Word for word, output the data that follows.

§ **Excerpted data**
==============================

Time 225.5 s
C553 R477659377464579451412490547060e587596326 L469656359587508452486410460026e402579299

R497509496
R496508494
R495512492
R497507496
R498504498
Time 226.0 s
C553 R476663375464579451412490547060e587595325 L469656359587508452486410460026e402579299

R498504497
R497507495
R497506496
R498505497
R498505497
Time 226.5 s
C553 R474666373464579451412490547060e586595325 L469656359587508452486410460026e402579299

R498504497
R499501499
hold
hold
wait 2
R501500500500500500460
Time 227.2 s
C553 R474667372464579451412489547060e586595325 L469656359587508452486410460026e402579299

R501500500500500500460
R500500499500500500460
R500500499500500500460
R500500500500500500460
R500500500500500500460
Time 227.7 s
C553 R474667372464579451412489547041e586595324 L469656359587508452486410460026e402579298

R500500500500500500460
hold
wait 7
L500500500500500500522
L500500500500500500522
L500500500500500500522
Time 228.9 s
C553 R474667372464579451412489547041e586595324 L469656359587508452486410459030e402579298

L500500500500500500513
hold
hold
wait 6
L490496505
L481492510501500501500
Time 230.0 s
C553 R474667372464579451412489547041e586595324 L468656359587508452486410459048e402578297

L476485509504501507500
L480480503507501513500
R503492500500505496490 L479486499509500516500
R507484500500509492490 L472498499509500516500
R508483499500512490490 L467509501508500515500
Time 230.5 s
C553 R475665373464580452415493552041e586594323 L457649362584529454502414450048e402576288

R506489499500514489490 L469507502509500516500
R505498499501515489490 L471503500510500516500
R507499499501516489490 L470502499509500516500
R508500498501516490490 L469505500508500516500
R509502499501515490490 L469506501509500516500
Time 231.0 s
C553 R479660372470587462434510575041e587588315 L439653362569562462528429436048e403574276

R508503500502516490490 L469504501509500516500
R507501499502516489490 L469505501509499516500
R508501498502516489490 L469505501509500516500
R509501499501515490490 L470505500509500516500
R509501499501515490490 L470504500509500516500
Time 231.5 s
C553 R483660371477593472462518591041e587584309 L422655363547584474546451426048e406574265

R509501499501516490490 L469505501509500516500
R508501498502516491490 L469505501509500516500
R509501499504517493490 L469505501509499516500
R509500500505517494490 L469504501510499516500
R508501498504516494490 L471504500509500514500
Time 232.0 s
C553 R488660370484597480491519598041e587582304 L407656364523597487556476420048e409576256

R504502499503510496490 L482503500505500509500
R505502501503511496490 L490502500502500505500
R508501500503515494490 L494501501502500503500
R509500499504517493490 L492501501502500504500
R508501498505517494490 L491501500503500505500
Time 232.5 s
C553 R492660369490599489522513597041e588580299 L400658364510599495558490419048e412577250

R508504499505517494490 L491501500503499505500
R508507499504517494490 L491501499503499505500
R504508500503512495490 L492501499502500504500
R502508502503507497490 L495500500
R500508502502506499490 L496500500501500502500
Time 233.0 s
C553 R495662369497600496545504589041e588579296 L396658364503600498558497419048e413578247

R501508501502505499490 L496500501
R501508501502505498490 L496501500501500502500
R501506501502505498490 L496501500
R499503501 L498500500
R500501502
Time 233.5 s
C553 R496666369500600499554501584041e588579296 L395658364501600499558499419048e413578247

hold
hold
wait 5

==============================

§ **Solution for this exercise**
Time 225.5 s
C553 R477659377464579451412490547060e587596326 L469656359587508452486410460026e402579299

R497509496
R496508494
R495512492
R497507496
R498504498
Time 226.0 s
C553 R476663375464579451412490547060e587595325 L469656359587508452486410460026e402579299

R498504497
R497507495
R497506496
R498505497
R498505497
Time 226.5 s
C553 R474666373464579451412490547060e586595325 L469656359587508452486410460026e402579299

R498504497
R499501499
hold
hold
wait 2
R501500500500500500460
Time 227.2 s
C553 R474667372464579451412489547060e586595325 L469656359587508452486410460026e402579299

R501500500500500500460
R500500499500500500460
R500500499500500500460
R500500500500500500460
R500500500500500500460
Time 227.7 s
C553 R474667372464579451412489547041e586595324 L469656359587508452486410460026e402579298

R500500500500500500460
hold
wait 7
L500500500500500500522
L500500500500500500522
L500500500500500500522
Time 228.9 s
C553 R474667372464579451412489547041e586595324 L469656359587508452486410459030e402579298

L500500500500500500513
hold
hold
wait 6
L490496505
L481492510501500501500
Time 230.0 s
C553 R474667372464579451412489547041e586595324 L468656359587508452486410459048e402578297

L476485509504501507500
L480480503507501513500
R503492500500505496490 L479486499509500516500
R507484500500509492490 L472498499509500516500
R508483499500512490490 L467509501508500515500
Time 230.5 s
C553 R475665373464580452415493552041e586594323 L457649362584529454502414450048e402576288

R506489499500514489490 L469507502509500516500
R505498499501515489490 L471503500510500516500
R507499499501516489490 L470502499509500516500
R508500498501516490490 L469505500508500516500
R509502499501515490490 L469506501509500516500
Time 231.0 s
C553 R479660372470587462434510575041e587588315 L439653362569562462528429436048e403574276

R508503500502516490490 L469504501509500516500
R507501499502516489490 L469505501509499516500
R508501498502516489490 L469505501509500516500
R509501499501515490490 L470505500509500516500
R509501499501515490490 L470504500509500516500
Time 231.5 s
C553 R483660371477593472462518591041e587584309 L422655363547584474546451426048e406574265

R509501499501516490490 L469505501509500516500
R508501498502516491490 L469505501509500516500
R509501499504517493490 L469505501509499516500
R509500500505517494490 L469504501510499516500
R508501498504516494490 L471504500509500514500
Time 232.0 s
C553 R488660370484597480491519598041e587582304 L407656364523597487556476420048e409576256

R504502499503510496490 L482503500505500509500
R505502501503511496490 L490502500502500505500
R508501500503515494490 L494501501502500503500
R509500499504517493490 L492501501502500504500
R508501498505517494490 L491501500503500505500
Time 232.5 s
C553 R492660369490599489522513597041e588580299 L400658364510599495558490419048e412577250

R508504499505517494490 L491501500503499505500
R508507499504517494490 L491501499503499505500
R504508500503512495490 L492501499502500504500
R502508502503507497490 L495500500
R500508502502506499490 L496500500501500502500
Time 233.0 s
C553 R495662369497600496545504589041e588579296 L396658364503600498558497419048e413578247

R501508501502505499490 L496500501
R501508501502505498490 L496501500501500502500
R501506501502505498490 L496501500
R499503501 L498500500
R500501502
Time 233.5 s
C553 R496666369500600499554501584041e588579296 L395658364501600499558499419048e413578247

hold
hold
wait 5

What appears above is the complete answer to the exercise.